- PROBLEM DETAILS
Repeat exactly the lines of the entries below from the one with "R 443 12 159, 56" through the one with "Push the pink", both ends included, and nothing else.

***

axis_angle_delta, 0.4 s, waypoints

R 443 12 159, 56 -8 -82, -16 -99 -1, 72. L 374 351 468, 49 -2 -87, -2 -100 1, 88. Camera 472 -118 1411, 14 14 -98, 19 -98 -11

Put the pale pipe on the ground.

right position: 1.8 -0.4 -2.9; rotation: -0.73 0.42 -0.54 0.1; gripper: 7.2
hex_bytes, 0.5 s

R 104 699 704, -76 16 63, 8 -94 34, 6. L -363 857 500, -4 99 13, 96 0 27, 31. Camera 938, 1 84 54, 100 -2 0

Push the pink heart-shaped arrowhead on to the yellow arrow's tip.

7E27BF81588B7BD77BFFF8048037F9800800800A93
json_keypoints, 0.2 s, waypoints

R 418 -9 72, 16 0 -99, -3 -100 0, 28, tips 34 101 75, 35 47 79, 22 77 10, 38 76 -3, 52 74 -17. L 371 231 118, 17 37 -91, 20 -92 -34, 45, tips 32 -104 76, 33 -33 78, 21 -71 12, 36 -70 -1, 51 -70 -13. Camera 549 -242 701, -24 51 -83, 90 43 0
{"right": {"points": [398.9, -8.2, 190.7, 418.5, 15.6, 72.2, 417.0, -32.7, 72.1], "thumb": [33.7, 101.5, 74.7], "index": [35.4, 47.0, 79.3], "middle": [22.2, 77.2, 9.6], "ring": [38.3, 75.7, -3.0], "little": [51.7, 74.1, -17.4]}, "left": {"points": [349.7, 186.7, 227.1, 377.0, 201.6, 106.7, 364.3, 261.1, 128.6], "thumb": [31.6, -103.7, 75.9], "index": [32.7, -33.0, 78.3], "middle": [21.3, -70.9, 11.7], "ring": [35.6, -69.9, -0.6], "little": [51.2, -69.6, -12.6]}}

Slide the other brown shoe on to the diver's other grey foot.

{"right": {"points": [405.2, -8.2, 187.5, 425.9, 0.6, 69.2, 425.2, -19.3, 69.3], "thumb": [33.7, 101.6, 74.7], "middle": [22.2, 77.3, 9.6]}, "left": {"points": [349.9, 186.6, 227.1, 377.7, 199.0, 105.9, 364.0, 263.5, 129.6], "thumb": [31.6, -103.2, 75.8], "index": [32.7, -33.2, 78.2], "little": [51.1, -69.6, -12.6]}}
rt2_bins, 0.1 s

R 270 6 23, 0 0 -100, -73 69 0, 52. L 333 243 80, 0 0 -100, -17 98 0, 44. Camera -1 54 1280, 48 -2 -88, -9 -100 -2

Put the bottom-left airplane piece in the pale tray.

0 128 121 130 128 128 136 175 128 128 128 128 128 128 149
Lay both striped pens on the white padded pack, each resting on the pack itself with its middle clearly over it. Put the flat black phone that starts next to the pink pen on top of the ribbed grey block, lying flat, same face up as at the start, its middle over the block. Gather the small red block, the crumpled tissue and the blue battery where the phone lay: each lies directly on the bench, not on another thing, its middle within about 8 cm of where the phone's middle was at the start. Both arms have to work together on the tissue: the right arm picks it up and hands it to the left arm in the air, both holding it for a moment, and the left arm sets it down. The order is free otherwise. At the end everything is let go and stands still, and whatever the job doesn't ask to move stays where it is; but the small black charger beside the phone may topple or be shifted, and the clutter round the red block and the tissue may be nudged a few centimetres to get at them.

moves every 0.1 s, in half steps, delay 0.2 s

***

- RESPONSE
R 443 12 159, 56 -8 -82, -16 -99 -1, 72. L 374 351 468, 49 -2 -87, -2 -100 1, 88. Camera 472 -118 1411, 14 14 -98, 19 -98 -11

Put the pale pipe on the ground.

right position: 1.8 -0.4 -2.9; rotation: -0.73 0.42 -0.54 0.1; gripper: 7.2
hex_bytes, 0.5 s

R 104 699 704, -76 16 63, 8 -94 34, 6. L -363 857 500, -4 99 13, 96 0 27, 31. Camera 938, 1 84 54, 100 -2 0

Push the pink heart-shaped arrowhead on to the yellow arrow's tip.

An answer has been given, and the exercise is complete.